During Murasame's subsequent trial, Natsume was called as a witness. Mamemomi initially just stayed behind the writer during his testimony, taking pictures whenever Natsume struck a pose. However, once Murasame's attorney, "Ryūtarō Naruhodō", revealed that the photo sent to the police had the same crack in the corner that the photo used for the article about Natsume and Mikotoba had, Mamemomi was called as a witness himself.
Once forced onto the witness stand, "Naruhodō" was eventually able to prove that Mamemomi was the true killer of Brett, with the poison in his pen (which he had accidentally left at the crime scene) acting as the final proof; a special reagent was able to indicate that the pen had been used to house the poison. Defeated, Mamemomi broke down on the stand, violently swinging his camera around his head while railing against the Japanese government before being incapacitated by Murasame and "Naruhodō" using a so-called "Ryūtarō Toss" on him.
Accepting his guilt, Mamemomi lamented the events of the past nine months and began providing some details about the discoveries he had made regarding the government's handling of Jezail Brett, although the presiding judge stopped him before he could continue and Mamemomi was taken away by the court bailiff.
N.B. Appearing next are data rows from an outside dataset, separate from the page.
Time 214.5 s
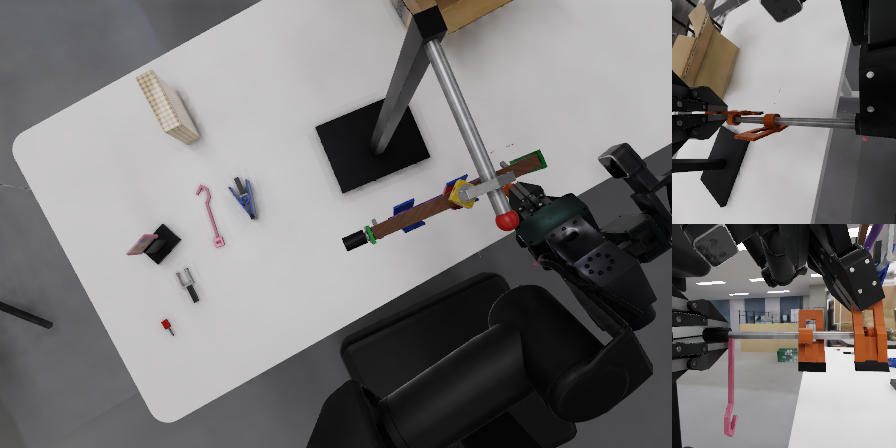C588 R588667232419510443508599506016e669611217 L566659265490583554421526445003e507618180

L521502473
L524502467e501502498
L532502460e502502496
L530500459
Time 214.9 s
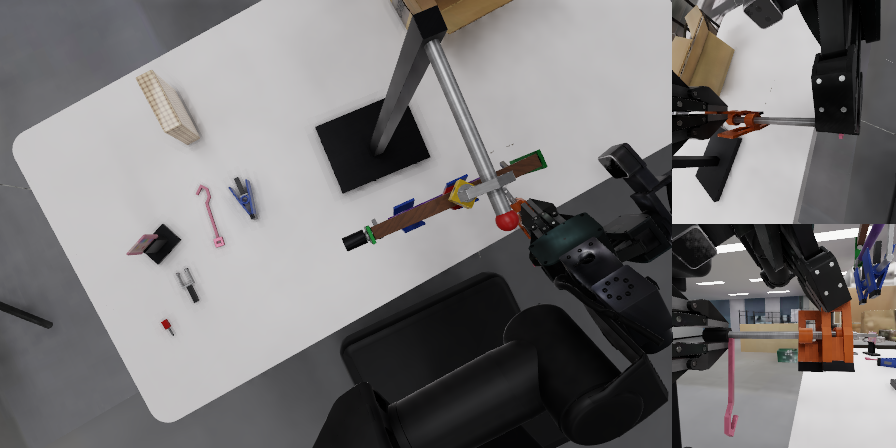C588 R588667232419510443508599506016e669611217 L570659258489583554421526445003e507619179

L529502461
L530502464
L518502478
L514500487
As he was being taken away, Mamemomi overheard a discussion between "Naruhodō" and Mikotoba regarding the latter faking an illness to cause the former to return to Japan from the United Kingdom. He broke free of the men detaining him and rushed over to them, saying he knew the truth about the link between the "exchange student" and Professor Mikotoba. However, before he could elaborate further, the judge of the trial, Seishirou Jigoku, incapacitated him with a self-titled "Jigoku Toss". The bailiffs then resumed taking with Mamemomi away.
Susato Mikotoba later visited Mamemomi at the detention center before embarking on her journey back to England. He told that her that the body of Kazuma Asōgi, an exchange student who was meant to go to England but had been apparently killed during the voyage, had never been recovered; it was supposed to be handed over the Japanese embassy in Hong Kong, but had somehow disappeared.
A very enthusiastic and energetic man, Mamemomi took his work as a journalist very seriously, and was always looking for his next big news scoop. He followed his own personal philosophy that he referred to as "Mamemomism", which consisted of various mantras that he would use with little provocation. He also had the habit of frequently referring to himself in the third-person.
He was very much against Japan being submissive to the British Empire, which influenced his journalism to a great extent and led to his murder of Brett. He was also very dismissive of the modern system being used for Murasame's trial.
- His surname "Mamemomi" (豆籾) might come from "memoru", which is a Japanese-English fusion verb meaning "to write a memo". This is backed-up by Mamemomi using the term "Mememomi-Memo" to refer to his notebook.